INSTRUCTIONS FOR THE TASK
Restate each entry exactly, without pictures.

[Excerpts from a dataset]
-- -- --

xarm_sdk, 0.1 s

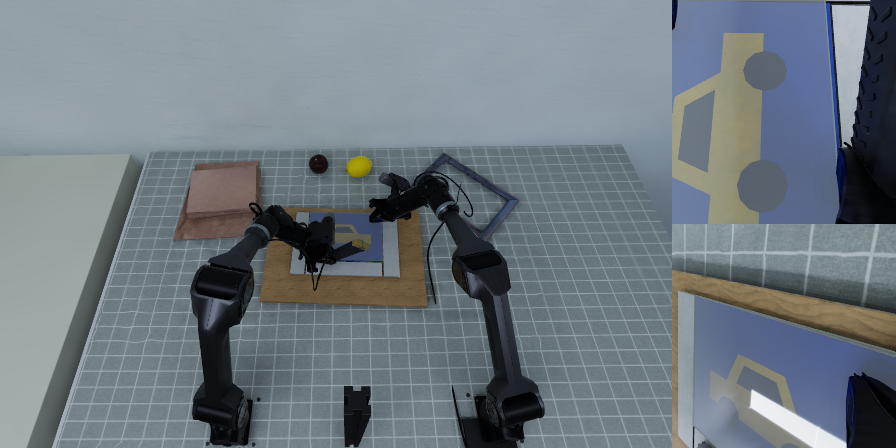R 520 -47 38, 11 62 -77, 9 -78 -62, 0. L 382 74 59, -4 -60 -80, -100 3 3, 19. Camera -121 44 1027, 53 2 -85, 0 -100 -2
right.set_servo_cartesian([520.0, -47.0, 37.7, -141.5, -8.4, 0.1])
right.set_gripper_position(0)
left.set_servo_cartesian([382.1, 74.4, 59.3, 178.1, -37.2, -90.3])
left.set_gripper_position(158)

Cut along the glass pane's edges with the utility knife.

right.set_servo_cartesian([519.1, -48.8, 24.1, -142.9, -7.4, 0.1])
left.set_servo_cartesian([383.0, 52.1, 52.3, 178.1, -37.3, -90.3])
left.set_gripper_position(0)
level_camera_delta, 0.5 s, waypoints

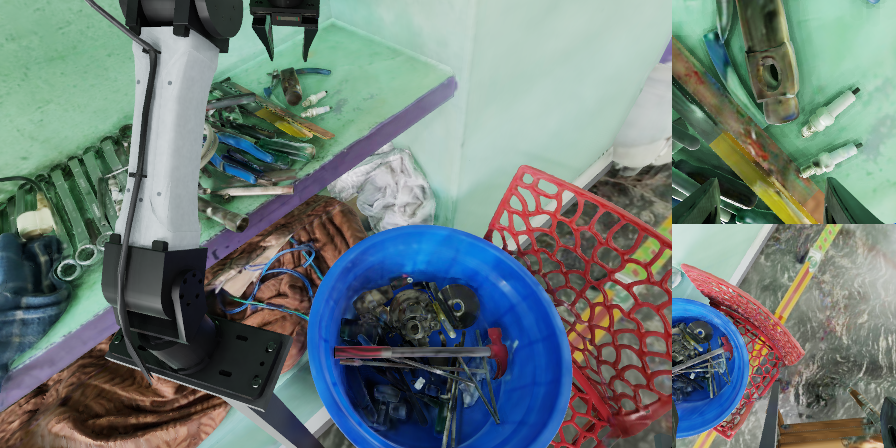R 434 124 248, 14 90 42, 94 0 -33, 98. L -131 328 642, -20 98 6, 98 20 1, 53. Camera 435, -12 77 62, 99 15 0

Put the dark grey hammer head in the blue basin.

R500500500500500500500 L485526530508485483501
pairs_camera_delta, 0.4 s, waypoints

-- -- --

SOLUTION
xarm_sdk, 0.1 s

R 520 -47 38, 11 62 -77, 9 -78 -62, 0. L 382 74 59, -4 -60 -80, -100 3 3, 19. Camera -121 44 1027, 53 2 -85, 0 -100 -2
right.set_servo_cartesian([520.0, -47.0, 37.7, -141.5, -8.4, 0.1])
right.set_gripper_position(0)
left.set_servo_cartesian([382.1, 74.4, 59.3, 178.1, -37.2, -90.3])
left.set_gripper_position(158)

Cut along the glass pane's edges with the utility knife.

right.set_servo_cartesian([519.1, -48.8, 24.1, -142.9, -7.4, 0.1])
left.set_servo_cartesian([383.0, 52.1, 52.3, 178.1, -37.3, -90.3])
left.set_gripper_position(0)
level_camera_delta, 0.5 s, waypoints

R 434 124 248, 14 90 42, 94 0 -33, 98. L -131 328 642, -20 98 6, 98 20 1, 53. Camera 435, -12 77 62, 99 15 0

Put the dark grey hammer head in the blue basin.

R500500500500500500500 L485526530508485483501
pairs_camera_delta, 0.4 s, waypoints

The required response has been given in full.